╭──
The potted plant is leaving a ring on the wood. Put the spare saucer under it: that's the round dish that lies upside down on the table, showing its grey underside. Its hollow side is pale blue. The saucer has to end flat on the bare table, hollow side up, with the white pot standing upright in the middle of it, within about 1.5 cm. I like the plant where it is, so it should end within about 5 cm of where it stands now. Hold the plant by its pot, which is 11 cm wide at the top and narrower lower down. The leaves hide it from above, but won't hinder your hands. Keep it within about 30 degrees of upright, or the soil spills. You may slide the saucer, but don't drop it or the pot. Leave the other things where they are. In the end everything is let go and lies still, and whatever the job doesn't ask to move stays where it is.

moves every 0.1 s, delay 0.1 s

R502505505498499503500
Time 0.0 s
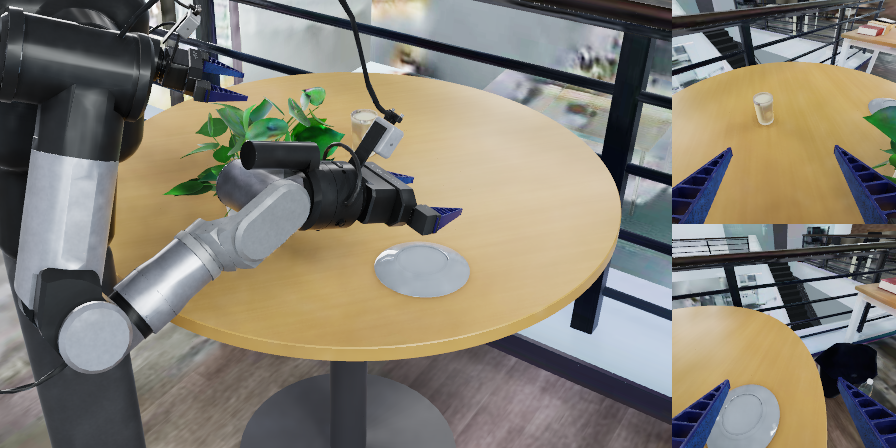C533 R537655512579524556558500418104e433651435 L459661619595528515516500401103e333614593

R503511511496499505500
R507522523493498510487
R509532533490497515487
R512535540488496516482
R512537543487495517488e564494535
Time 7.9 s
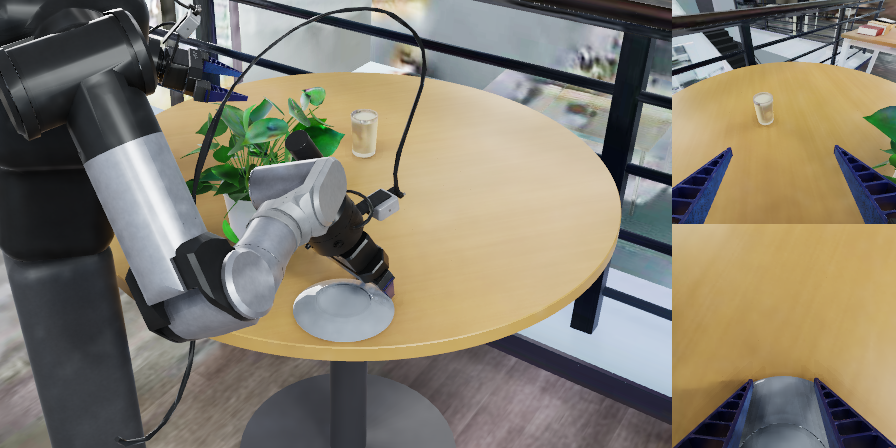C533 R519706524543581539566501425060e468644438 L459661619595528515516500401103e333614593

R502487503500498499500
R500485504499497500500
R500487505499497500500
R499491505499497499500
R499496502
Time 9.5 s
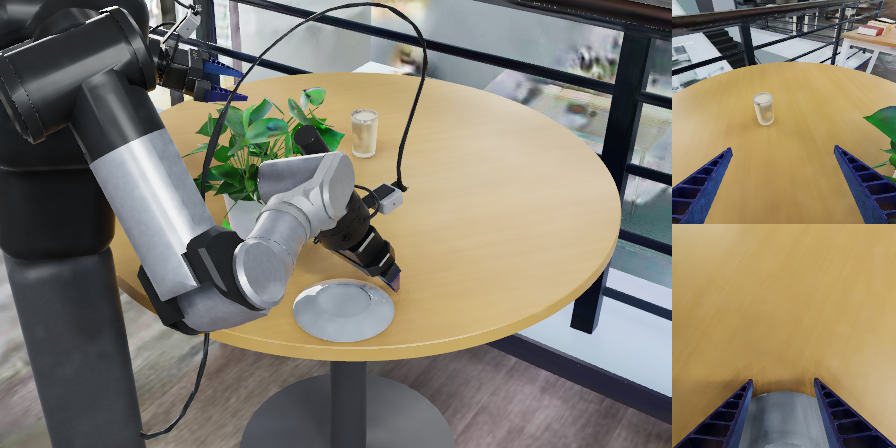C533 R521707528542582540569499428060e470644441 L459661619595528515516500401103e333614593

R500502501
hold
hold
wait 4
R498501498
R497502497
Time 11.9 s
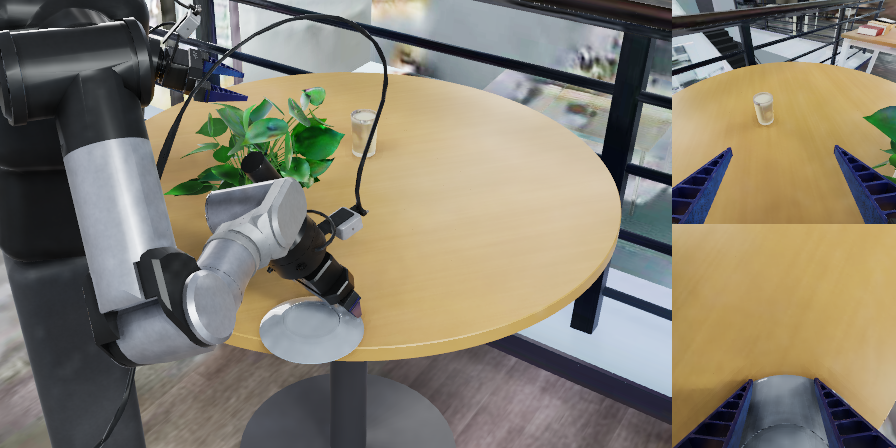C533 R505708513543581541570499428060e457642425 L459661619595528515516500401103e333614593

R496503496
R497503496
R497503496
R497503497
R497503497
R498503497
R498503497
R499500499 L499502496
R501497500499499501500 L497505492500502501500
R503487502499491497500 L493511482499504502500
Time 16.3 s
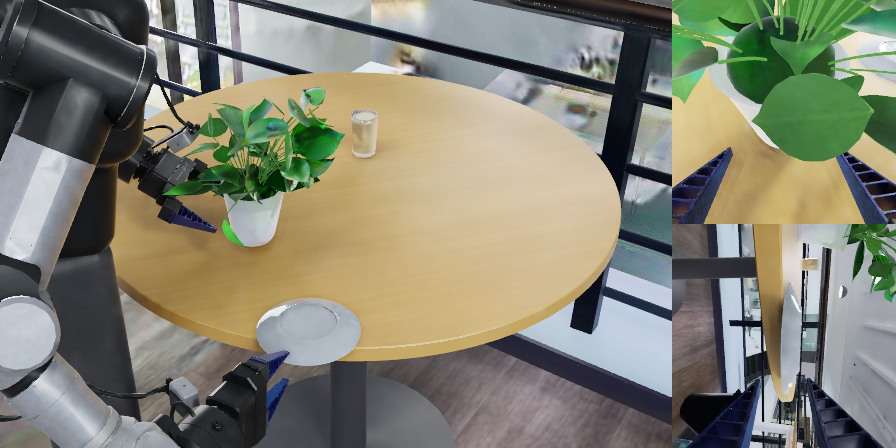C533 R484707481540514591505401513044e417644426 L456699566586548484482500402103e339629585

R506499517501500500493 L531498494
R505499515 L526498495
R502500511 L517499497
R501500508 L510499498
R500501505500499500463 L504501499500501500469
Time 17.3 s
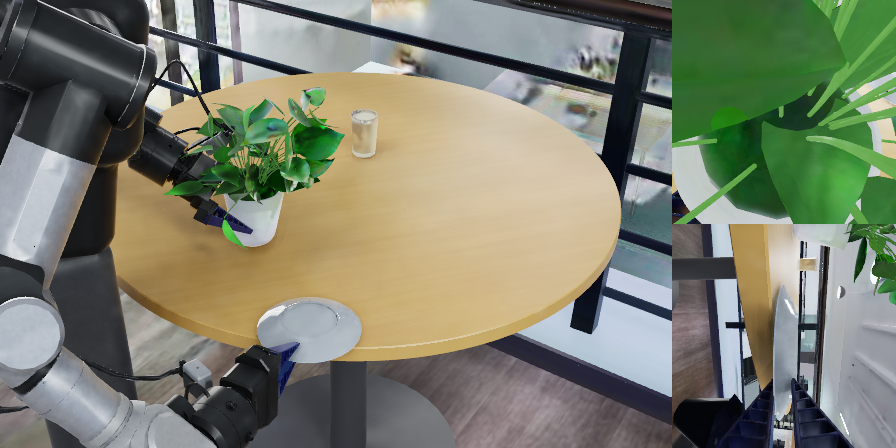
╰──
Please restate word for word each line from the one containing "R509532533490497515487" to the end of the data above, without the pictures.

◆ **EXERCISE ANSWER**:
R509532533490497515487
R512535540488496516482
R512537543487495517488e564494535
Time 7.9 s
C533 R519706524543581539566501425060e468644438 L459661619595528515516500401103e333614593

R502487503500498499500
R500485504499497500500
R500487505499497500500
R499491505499497499500
R499496502
Time 9.5 s
C533 R521707528542582540569499428060e470644441 L459661619595528515516500401103e333614593

R500502501
hold
hold
wait 4
R498501498
R497502497
Time 11.9 s
C533 R505708513543581541570499428060e457642425 L459661619595528515516500401103e333614593

R496503496
R497503496
R497503496
R497503497
R497503497
R498503497
R498503497
R499500499 L499502496
R501497500499499501500 L497505492500502501500
R503487502499491497500 L493511482499504502500
Time 16.3 s
C533 R484707481540514591505401513044e417644426 L456699566586548484482500402103e339629585

R506499517501500500493 L531498494
R505499515 L526498495
R502500511 L517499497
R501500508 L510499498
R500501505500499500463 L504501499500501500469
Time 17.3 s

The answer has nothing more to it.